Learners will work through a series of activities and task-based assessments until they have completed the skills path, at which point they'll earn a credential. This is a portable, verifiable, and easy-to-share on LinkedIn and other platforms. Remember, this shows that the learner can demonstrate actual skills, not just that they watched some videos or read some content. In a world flooded by unvalidated credentials, this badge is highly credible for both learners and employers. SkillTracks help learners focus on the practical skills that matter most for their roles and teams. This translates into learning that is more impactful and directly aligned with your business goals. Today, we're launching SkillTracks for Data, IT, GenAI, and Software and Product. In October, we'll pilot verified skill paths for select data skills, with plans to expand to all four SkillTracks by early next year.
The pilot kicks off on October 6th, and we invite more of our enterprise customers to join us. It's a chance to help shape how verified skill paths can bring value to your employees and your business. On behalf of the product team here at Connect, I invite you to join us at the Learning Expo to hear more about the products we've shared today and the exciting roadmap ahead. Thank you. Thank you, Patrick. So we've covered a lot over the last 50 or so. I hope that what we announced today will help prepare you and your institution for a world that is changing faster than ever. We must seize the opportunity ahead of us. And that's why this quote resonates so deeply with me. The ultimate 21st-century skill is the ability to learn.
In a world that's being reshaped by AI, disruption, and shifting opportunity, that truth has never been more relevant. The ability to learn, to adapt, to grow, to reinvent ourselves is what will define not only our individual success, but the future of our society.
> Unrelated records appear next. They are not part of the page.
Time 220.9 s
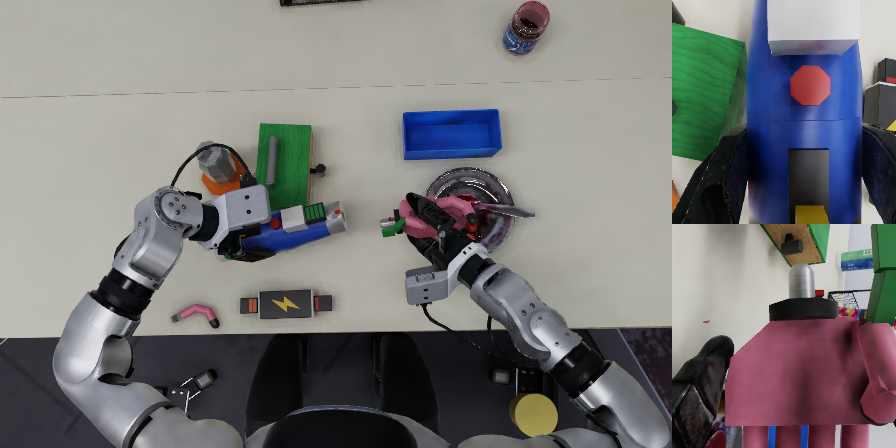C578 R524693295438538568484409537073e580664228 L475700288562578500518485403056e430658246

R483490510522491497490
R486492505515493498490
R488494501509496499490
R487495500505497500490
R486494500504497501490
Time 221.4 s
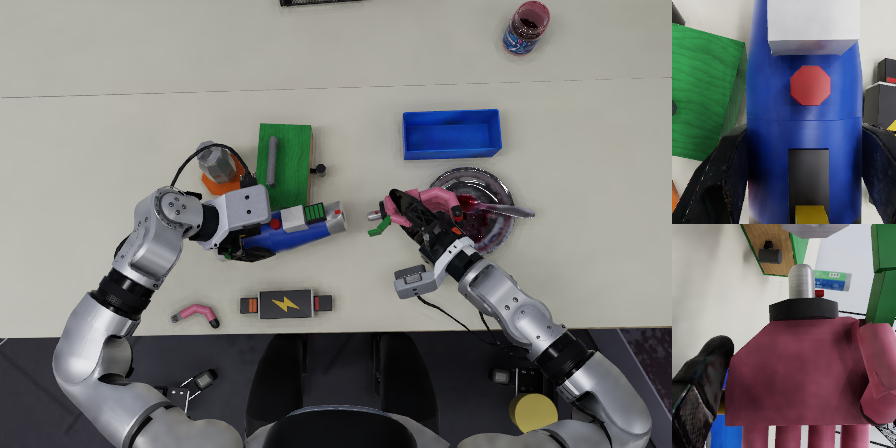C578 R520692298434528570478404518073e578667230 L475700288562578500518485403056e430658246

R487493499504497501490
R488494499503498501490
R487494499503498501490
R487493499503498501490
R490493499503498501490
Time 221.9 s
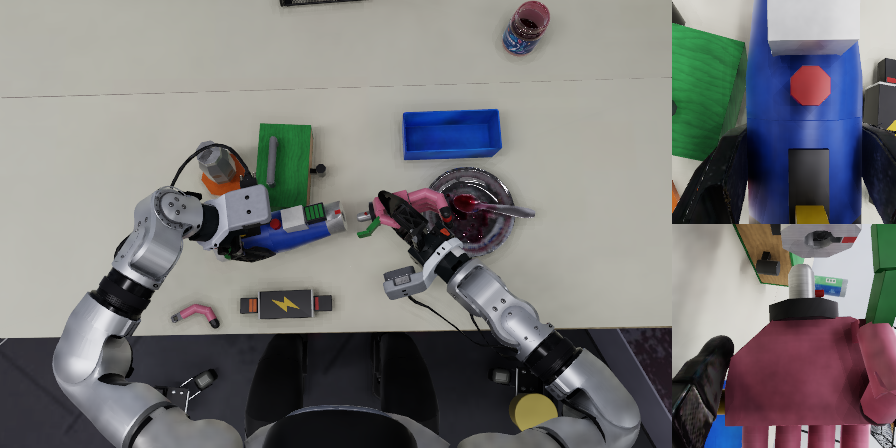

That's why we're here. That is why Coursera exists. And together with our partners, our institutions, our customers, and this remarkable community, we can help billions of people unlock that ultimate skill: the ability to learn continuously. And when we do, we don't just prepare people for the future of work. We give them the power to shape it. Thank you all so much. Well, thank you, Greg, for that inspiring and forward-looking keynote on creating a skills-first future in the age of AI. We're going to take a short break now. We have some coffee and tea available, so please enjoy the refreshments.
Have conversations with your fellow attendees, as well as enjoy the conversation going forward. When we return, we'll dive into our first panel of the day: verified skills, stackable credentials, and the journey toward career-aligned personalization. We'll see you back here promptly in 15 minutes. So enjoy your break. Thank you very much.